Claude 3.5 Sonnet: the model that can use your computer and solves 49% of real GitHub bugs

What is Claude 3.5 Sonnet?

Claude 3.5 Sonnet is the Claude 3.5 family model positioned in the maximum capability with reasonable speed tier. Its launch in June 2025 was notable for two reasons: code benchmark performance that beat GPT-4o and Gemini 1.5 Pro at launch time, and the public beta introduction of computer use.

The Claude 3.5 family maintains three levels: Haiku (speed and cost), Sonnet (balance) and Opus (maximum intelligence). Sonnet is the most used in production for its cost-performance ratio in enterprise use cases.

Why it matters

Claude 3.5 Sonnet solved 49% of real problems in the SWE-bench Verified benchmark — authentic issues from production GitHub repositories. GPT-4o was at 33% at launch. It's the first model to surpass the average human at this task.

Computer Use: AI that operates interfaces

Computer use is the ability to perceive screenshots and execute actions on a computer: move the cursor, click, type in forms, navigate the web.
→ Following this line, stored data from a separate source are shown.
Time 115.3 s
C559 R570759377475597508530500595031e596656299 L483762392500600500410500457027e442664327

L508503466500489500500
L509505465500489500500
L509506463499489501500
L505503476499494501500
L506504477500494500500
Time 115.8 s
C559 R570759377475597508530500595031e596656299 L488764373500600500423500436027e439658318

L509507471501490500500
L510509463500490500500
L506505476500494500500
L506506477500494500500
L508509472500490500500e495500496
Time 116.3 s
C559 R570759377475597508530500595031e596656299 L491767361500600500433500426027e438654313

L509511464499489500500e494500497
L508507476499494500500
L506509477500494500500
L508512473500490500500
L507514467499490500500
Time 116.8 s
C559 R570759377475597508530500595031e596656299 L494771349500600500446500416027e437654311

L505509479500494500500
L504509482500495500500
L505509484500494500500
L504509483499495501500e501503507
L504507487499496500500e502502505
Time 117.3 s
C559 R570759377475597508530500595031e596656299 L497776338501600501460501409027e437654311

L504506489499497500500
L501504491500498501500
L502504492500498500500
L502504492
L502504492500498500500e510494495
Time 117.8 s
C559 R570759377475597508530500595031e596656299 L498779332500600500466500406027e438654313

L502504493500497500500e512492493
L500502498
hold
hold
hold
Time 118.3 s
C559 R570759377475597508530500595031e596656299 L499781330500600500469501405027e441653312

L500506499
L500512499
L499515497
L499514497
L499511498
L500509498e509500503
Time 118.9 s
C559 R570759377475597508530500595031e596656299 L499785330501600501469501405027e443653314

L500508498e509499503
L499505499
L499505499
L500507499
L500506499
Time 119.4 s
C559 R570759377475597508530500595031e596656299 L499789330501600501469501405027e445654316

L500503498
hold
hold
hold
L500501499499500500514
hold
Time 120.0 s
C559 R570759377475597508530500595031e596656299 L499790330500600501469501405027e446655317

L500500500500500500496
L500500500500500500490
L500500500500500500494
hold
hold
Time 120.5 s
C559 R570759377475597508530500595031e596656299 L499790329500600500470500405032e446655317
It's not integration with specific APIs — the model sees the screen like a person and decides what action to take.

The basic technical flow: the system captures the screen, sends it to the model along with the instruction, the model responds with structured actions (click(x,y), type("text")), the system executes and repeats until the task is complete.

// Typical computer use response
{
  "type": "tool_use",
  "name": "computer",
  "input": {
    "action": "left_click",
    "coordinate": [842, 156]
  }
}

Benchmark performance

49%

SWE-bench Verified
(real GitHub bugs)

92%

HumanEval
(code generation)

LMSYS Chatbot Arena
(human preference)

Lab benchmarks don't always reflect production, but Sonnet's consistency being first in every code category is significant. The jump from Claude 3 Opus is substantial in reasoning and speed simultaneously.

Use cases enabled

Computer use opens three automation categories that previously required traditional RPA or specific APIs: API-less backoffice (legacy ERPs, government portals), automated QA with semantic screen understanding, and software onboarding where you need to configure multiple platforms at once.

At VuraOS we use Claude 3.5 Sonnet as the primary model in customer service agents. The improvement in following complex instructions translates directly to fewer human escalations and greater precision in data extraction from unstructured messages.

Availability and pricing

Claude 3.5 Sonnet is available via Anthropic API ($3 per million input tokens / $15 output), Amazon Bedrock and Google Cloud Vertex AI. Computer use requires explicitly enabling the computer tool in the call to the claude-3-5-sonnet-20241022 model.

Conclusion

Claude 3.5 Sonnet sets a new standard on two fronts: code performance with the highest bar on SWE-bench, and real operational autonomy with computer use. For companies, the question is no longer whether AI can do a certain task, but how to design workflows to leverage these capabilities safely.